This post is a part of a series of posts about iteration management. If you want to start from the beginning, go here.
In a previous post, I talked about data analysis and how you can use data to help you plan and estimate better. Now let’s talk about what specific things we can track and what we should do with it.
Types of metrics
I have to separate metrics into two categories – metrics that stay within the team and metrics that I share with others. The tricky thing about data is that data has no value on its own, the value is in the interpretation of the data. When I share data and metrics with people outside the team, I want to make sure that either I’m presenting the interpretation of the data or I’m presenting the data in a way that others will be able to interpret it correctly.
I can’t emphasize this enough. The worst thing that can happen is that you present raw data and people interpret it the wrong way. Also, if you present data without interpretation, people on your team will think about how others will interpret the data and change their behavior so that things will be interpreted in a way that makes them look good.

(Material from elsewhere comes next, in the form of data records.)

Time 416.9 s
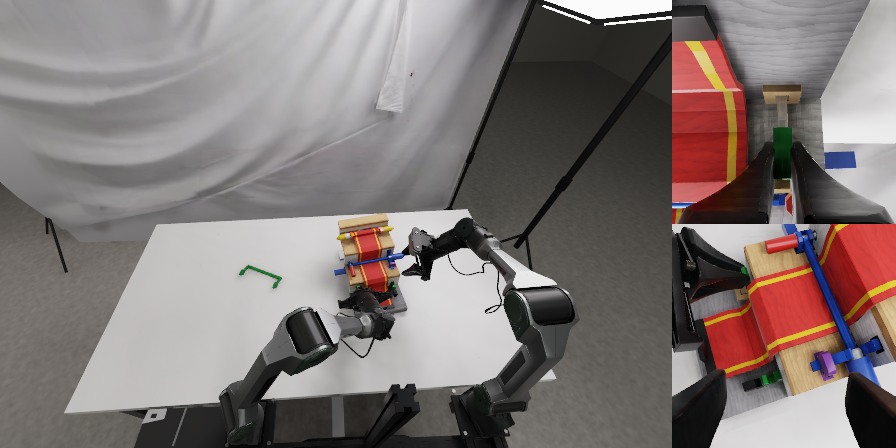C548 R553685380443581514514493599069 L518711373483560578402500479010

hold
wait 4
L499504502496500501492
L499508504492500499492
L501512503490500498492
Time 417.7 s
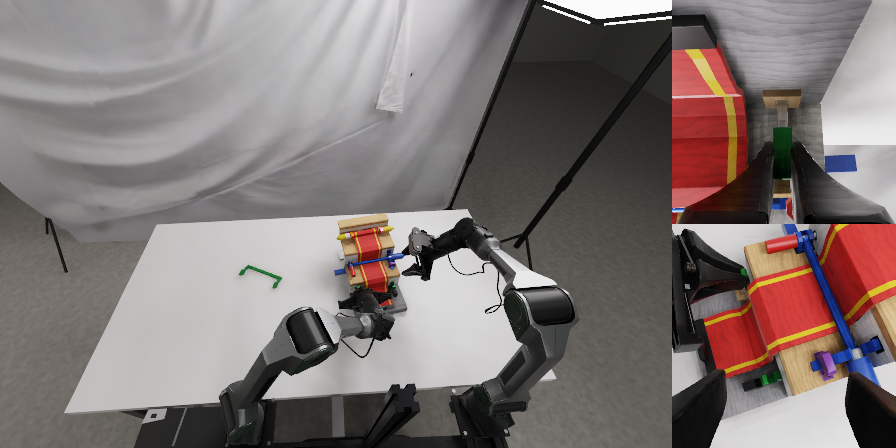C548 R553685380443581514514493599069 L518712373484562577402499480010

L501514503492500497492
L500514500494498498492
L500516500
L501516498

Interpretation, not just data
Management likes metrics. They realize that we can learn a lot from data and that it can give them an idea of how a project is going. They might not say it, but what they really want isn’t the data, it’s the interpretation (based on the data) that has real value for them.

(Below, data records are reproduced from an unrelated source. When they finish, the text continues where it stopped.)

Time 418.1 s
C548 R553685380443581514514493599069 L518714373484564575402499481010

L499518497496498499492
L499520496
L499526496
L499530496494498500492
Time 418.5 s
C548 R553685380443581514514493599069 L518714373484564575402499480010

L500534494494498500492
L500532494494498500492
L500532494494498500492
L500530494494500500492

A great example of this is burndown charts. Here’s a burndown chart from a project I was on:
You can take two very different interpretations from this burndown:
1) The project is ahead of schedule and everything is OK
2) The project is at risk because we aren’t that far ahead of schedule and things have been going surprisingly smooth, and as soon as we run into any hiccups, we might not be done in time
The problem is that I presented data without interpretation and allowed it be interpreted by management. I find that managers can tend to be overly optimistic with their interpretation of data (especially when it comes to timelines). But there are things that I knew about the project that either weren’t reflected on the burndown or weren’t very clear:
- We were only about 20 hours ahead of schedule, which for this 2 person team equated to about 2 days.

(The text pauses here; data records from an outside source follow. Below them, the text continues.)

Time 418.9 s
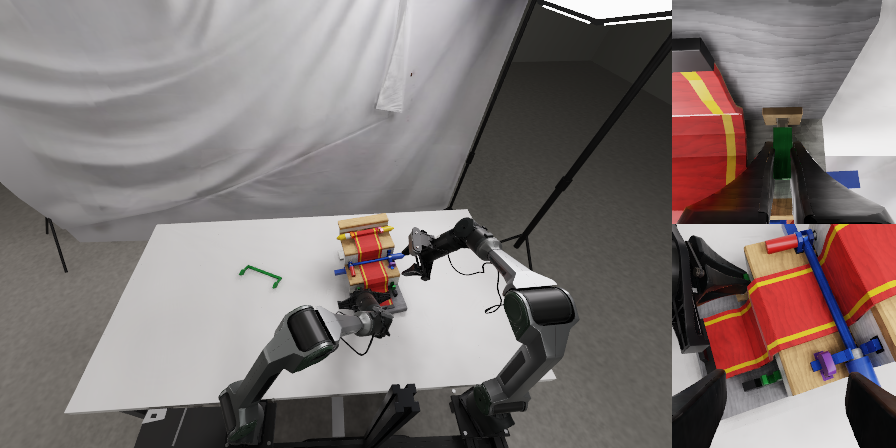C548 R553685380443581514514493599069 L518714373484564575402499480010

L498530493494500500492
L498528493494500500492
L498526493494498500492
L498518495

- The timeline on this project was somewhat optimistic, with the assumption that we would try to control scope increases as much as possible, but on past projects we had run into unavoidable scope increases. This project hadn’t had any of those hiccups yet, but the fact that that hadn’t happened was unexpected.
As you can guess, management went with interpretation #1, while I felt the truth was interpretation #2. The problem was that I didn’t understand how they would interpret the data and I didn’t present it correctly.
How would I do this differently? Well, I’ll get more into burndowns in a later post. But I would include my interpretation along with the burndown, even if it’s something as simple as a red/yellow/green indicator to let them know how I feel about the project, risks/problems we might be having, or even just a conversation about how I feel about things.
Internal metrics
Internal metrics are things that I’m going to track to help me estimate and plan for future iterations, but I’m not necessarily going to publish this information for anyone to see (or maybe I just share it with the team, but not outside the team).
As far as internal metrics, what kind of stuff do I track? Well, it depends on the team and the situation, but here are some things:
- Estimates vs. actuals at the feature level (you can do this whether you estimate in hours or story points)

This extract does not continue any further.